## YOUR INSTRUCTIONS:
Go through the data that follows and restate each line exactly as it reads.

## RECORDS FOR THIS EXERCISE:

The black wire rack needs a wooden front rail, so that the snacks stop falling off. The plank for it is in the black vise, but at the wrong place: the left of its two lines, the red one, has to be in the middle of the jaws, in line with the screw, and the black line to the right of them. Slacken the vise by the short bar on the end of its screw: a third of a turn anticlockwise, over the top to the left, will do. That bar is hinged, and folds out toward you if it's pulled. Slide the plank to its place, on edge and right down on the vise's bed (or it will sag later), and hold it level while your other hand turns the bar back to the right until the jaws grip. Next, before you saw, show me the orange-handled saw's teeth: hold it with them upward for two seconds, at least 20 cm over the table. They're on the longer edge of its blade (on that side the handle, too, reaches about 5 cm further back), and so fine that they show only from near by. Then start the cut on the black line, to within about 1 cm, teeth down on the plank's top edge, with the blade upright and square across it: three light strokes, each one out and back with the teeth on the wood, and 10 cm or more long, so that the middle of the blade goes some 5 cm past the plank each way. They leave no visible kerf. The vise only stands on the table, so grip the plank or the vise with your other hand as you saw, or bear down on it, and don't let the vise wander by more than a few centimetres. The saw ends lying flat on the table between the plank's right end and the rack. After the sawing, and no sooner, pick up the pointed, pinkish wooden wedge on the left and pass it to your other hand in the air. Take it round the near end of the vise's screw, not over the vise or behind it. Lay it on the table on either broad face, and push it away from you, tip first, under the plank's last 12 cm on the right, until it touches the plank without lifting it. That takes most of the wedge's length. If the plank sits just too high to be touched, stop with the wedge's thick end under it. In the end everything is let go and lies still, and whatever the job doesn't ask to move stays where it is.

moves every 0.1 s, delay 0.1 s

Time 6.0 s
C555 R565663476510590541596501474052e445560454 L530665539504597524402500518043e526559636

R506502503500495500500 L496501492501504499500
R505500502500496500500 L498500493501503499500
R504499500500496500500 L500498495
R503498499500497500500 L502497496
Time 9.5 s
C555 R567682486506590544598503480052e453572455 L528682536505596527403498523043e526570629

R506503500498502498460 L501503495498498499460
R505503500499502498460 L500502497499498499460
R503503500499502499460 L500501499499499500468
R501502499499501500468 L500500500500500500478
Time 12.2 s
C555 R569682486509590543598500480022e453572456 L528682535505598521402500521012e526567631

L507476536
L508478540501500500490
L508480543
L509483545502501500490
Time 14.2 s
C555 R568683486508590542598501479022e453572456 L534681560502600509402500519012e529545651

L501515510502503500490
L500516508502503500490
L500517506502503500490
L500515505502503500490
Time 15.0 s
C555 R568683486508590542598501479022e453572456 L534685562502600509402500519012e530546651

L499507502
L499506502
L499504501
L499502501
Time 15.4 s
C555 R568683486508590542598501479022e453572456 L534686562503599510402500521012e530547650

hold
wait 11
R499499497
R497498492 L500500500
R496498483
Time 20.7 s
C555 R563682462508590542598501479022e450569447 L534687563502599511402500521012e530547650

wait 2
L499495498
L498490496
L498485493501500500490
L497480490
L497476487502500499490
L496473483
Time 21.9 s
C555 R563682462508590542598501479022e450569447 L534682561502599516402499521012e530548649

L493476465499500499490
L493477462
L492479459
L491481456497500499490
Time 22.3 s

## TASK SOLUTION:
The black wire rack needs a wooden front rail, so that the snacks stop falling off. The plank for it is in the black vise, but at the wrong place: the left of its two lines, the red one, has to be in the middle of the jaws, in line with the screw, and the black line to the right of them. Slacken the vise by the short bar on the end of its screw: a third of a turn anticlockwise, over the top to the left, will do. That bar is hinged, and folds out toward you if it's pulled. Slide the plank to its place, on edge and right down on the vise's bed (or it will sag later), and hold it level while your other hand turns the bar back to the right until the jaws grip. Next, before you saw, show me the orange-handled saw's teeth: hold it with them upward for two seconds, at least 20 cm over the table. They're on the longer edge of its blade (on that side the handle, too, reaches about 5 cm further back), and so fine that they show only from near by. Then start the cut on the black line, to within about 1 cm, teeth down on the plank's top edge, with the blade upright and square across it: three light strokes, each one out and back with the teeth on the wood, and 10 cm or more long, so that the middle of the blade goes some 5 cm past the plank each way. They leave no visible kerf. The vise only stands on the table, so grip the plank or the vise with your other hand as you saw, or bear down on it, and don't let the vise wander by more than a few centimetres. The saw ends lying flat on the table between the plank's right end and the rack. After the sawing, and no sooner, pick up the pointed, pinkish wooden wedge on the left and pass it to your other hand in the air. Take it round the near end of the vise's screw, not over the vise or behind it. Lay it on the table on either broad face, and push it away from you, tip first, under the plank's last 12 cm on the right, until it touches the plank without lifting it. That takes most of the wedge's length. If the plank sits just too high to be touched, stop with the wedge's thick end under it. In the end everything is let go and lies still, and whatever the job doesn't ask to move stays where it is.

moves every 0.1 s, delay 0.1 s

Time 6.0 s
C555 R565663476510590541596501474052e445560454 L530665539504597524402500518043e526559636

R506502503500495500500 L496501492501504499500
R505500502500496500500 L498500493501503499500
R504499500500496500500 L500498495
R503498499500497500500 L502497496
Time 9.5 s
C555 R567682486506590544598503480052e453572455 L528682536505596527403498523043e526570629

R506503500498502498460 L501503495498498499460
R505503500499502498460 L500502497499498499460
R503503500499502499460 L500501499499499500468
R501502499499501500468 L500500500500500500478
Time 12.2 s
C555 R569682486509590543598500480022e453572456 L528682535505598521402500521012e526567631

L507476536
L508478540501500500490
L508480543
L509483545502501500490
Time 14.2 s
C555 R568683486508590542598501479022e453572456 L534681560502600509402500519012e529545651

L501515510502503500490
L500516508502503500490
L500517506502503500490
L500515505502503500490
Time 15.0 s
C555 R568683486508590542598501479022e453572456 L534685562502600509402500519012e530546651

L499507502
L499506502
L499504501
L499502501
Time 15.4 s
C555 R568683486508590542598501479022e453572456 L534686562503599510402500521012e530547650

hold
wait 11
R499499497
R497498492 L500500500
R496498483
Time 20.7 s
C555 R563682462508590542598501479022e450569447 L534687563502599511402500521012e530547650

wait 2
L499495498
L498490496
L498485493501500500490
L497480490
L497476487502500499490
L496473483
Time 21.9 s
C555 R563682462508590542598501479022e450569447 L534682561502599516402499521012e530548649

L493476465499500499490
L493477462
L492479459
L491481456497500499490
Time 22.3 s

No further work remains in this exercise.